Os agentes para resguardar suas vidas e de seus familiares trocaram tiros com os criminosos que, logo, recuaram e conseguiram fugir. Na troca de tiros, um dos agentes foi atingido no tornozelo, mas passa bem. Segundo informações, os suspeitos chegaram à casa dos agentes penitenciários enquanto estes estavam reunidos com a família. Eles chegaram em um Gol branco, invadiram a residência e começaram os disparos.
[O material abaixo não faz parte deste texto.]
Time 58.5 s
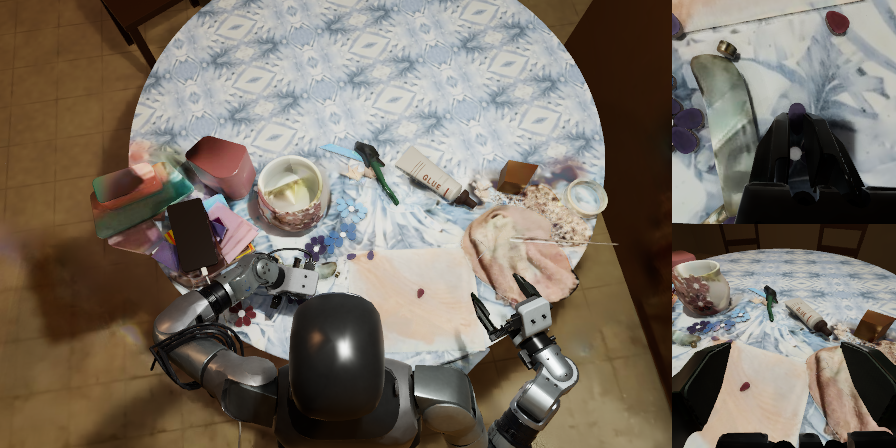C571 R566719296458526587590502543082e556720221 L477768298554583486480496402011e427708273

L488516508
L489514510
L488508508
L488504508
Está claro que a missão dada a eles era de ceifar a vida dos profissionais, mas felizmente não conseguiram. Porém fica conosco a sensação de revolta e de insegurança. Nos questionamos: Qual será o limite de tamanha violência? Quando que o Ministério Público (MPCE) vai perceber que enquanto este tenta dissolver as associações militares, os criminosos aproveitam para investir em armamento pesado? Será que eles não percebem que enquanto o MPCE investiga as associações, os criminosos investigam e perseguem os profissionais? Como é possível a atual gestão do governo ver que o cenário de guerra tomou conta do estado e mesmo assim não tomar uma atitude concreta? Nós da Associação dos Profissionais da Segurança (APS) não sabemos quando vamos ter todas essas respostas, mas enquanto isso não acontece continuamos na luta em busca da garantia de direitos dos profissionais da segurança pública.